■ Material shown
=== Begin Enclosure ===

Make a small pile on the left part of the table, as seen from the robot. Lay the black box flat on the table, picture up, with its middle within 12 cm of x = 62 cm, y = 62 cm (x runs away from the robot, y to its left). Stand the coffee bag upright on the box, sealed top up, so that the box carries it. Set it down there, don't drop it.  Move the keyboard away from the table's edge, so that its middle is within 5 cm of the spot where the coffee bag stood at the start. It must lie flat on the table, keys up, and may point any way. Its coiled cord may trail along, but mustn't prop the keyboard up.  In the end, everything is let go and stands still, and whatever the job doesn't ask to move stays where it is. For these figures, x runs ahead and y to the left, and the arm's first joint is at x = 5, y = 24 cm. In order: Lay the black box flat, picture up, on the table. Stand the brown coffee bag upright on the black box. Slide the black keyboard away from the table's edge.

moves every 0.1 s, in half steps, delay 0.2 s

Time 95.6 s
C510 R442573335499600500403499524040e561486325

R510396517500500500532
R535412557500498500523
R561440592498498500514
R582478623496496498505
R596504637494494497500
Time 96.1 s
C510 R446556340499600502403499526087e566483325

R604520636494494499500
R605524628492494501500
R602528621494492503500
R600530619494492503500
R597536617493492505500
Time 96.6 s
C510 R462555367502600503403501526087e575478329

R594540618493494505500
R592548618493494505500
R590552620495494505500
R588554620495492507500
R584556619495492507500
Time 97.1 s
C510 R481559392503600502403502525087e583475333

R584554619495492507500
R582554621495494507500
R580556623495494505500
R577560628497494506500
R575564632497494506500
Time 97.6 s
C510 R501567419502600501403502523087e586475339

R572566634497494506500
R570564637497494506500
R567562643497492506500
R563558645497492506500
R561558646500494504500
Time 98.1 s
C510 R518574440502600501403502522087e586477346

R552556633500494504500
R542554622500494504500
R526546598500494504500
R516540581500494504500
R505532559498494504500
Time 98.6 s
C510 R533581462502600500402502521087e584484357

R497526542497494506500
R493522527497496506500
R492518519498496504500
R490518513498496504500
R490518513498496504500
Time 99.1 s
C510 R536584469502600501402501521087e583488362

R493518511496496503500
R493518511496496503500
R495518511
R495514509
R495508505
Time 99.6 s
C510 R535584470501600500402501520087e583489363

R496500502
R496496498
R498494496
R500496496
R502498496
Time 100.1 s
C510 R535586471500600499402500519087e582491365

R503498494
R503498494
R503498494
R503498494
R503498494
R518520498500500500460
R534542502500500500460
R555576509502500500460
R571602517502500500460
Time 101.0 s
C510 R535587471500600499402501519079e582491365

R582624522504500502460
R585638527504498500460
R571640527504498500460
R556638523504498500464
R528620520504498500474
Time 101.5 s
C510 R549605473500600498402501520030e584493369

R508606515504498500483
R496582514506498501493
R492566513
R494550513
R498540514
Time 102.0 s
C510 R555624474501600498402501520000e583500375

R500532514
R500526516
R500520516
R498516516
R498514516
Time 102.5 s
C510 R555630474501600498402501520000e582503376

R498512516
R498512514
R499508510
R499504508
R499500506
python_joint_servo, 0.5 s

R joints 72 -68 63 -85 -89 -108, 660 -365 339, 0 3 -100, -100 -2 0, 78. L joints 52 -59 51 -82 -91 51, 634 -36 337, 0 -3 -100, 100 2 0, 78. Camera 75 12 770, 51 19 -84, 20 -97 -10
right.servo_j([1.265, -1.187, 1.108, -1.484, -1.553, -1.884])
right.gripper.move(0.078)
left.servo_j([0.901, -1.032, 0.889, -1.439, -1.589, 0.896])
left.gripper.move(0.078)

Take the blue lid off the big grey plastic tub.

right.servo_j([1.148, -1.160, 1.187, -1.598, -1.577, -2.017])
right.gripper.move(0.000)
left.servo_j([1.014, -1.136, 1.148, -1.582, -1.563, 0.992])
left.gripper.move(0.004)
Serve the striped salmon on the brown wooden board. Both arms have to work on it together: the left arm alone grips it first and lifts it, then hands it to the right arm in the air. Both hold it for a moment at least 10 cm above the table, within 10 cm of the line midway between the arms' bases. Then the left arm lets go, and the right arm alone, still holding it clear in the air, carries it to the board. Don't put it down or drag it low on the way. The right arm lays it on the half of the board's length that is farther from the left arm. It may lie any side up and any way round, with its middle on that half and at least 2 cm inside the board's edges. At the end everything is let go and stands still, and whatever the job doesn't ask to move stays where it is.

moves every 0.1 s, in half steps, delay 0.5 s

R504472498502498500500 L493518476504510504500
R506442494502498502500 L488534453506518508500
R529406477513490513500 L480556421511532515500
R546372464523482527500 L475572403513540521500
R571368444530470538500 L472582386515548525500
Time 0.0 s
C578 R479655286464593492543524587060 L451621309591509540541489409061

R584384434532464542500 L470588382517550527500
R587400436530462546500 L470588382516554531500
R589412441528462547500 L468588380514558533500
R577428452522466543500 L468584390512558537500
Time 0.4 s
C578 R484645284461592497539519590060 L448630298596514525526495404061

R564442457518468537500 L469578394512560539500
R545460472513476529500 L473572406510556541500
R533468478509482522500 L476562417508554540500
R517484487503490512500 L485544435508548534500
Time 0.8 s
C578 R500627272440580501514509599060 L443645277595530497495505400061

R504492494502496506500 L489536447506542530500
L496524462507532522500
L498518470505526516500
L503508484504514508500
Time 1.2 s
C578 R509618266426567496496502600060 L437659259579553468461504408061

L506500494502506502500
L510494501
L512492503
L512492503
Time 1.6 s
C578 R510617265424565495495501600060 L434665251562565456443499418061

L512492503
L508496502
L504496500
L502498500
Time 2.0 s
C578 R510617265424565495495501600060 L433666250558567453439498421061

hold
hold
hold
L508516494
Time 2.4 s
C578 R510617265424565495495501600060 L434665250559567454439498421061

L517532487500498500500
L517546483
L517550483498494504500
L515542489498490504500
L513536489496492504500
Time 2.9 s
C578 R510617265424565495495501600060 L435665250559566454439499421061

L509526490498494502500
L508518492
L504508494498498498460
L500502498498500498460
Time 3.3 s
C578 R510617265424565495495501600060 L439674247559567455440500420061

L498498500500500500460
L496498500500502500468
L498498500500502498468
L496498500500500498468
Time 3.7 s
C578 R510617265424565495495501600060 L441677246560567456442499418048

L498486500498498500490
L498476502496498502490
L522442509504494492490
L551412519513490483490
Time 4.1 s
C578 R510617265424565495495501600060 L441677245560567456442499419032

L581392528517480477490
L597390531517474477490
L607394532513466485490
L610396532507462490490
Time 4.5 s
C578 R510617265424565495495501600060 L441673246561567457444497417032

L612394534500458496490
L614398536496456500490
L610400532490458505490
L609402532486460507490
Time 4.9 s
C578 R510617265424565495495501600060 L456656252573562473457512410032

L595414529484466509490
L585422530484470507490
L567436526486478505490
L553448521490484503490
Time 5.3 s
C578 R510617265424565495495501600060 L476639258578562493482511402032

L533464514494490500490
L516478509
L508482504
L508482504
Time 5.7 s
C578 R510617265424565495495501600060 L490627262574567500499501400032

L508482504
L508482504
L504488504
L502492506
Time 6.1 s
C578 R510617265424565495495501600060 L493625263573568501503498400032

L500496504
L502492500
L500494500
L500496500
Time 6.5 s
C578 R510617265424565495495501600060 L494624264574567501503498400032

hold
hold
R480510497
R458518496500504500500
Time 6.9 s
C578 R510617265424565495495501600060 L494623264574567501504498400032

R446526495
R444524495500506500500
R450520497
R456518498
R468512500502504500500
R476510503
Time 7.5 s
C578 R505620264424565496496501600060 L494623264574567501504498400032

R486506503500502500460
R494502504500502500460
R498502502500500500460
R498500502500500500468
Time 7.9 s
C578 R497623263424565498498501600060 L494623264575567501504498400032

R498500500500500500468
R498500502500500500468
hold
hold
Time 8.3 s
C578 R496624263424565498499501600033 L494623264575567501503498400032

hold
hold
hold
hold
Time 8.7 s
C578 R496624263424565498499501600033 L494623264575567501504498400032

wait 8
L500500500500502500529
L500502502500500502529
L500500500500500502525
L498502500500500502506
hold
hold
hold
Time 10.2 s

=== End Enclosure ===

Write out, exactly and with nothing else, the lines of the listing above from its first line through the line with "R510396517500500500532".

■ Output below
Make a small pile on the left part of the table, as seen from the robot. Lay the black box flat on the table, picture up, with its middle within 12 cm of x = 62 cm, y = 62 cm (x runs away from the robot, y to its left). Stand the coffee bag upright on the box, sealed top up, so that the box carries it. Set it down there, don't drop it.  Move the keyboard away from the table's edge, so that its middle is within 5 cm of the spot where the coffee bag stood at the start. It must lie flat on the table, keys up, and may point any way. Its coiled cord may trail along, but mustn't prop the keyboard up.  In the end, everything is let go and stands still, and whatever the job doesn't ask to move stays where it is. For these figures, x runs ahead and y to the left, and the arm's first joint is at x = 5, y = 24 cm. In order: Lay the black box flat, picture up, on the table. Stand the brown coffee bag upright on the black box. Slide the black keyboard away from the table's edge.

moves every 0.1 s, in half steps, delay 0.2 s

Time 95.6 s
C510 R442573335499600500403499524040e561486325

R510396517500500500532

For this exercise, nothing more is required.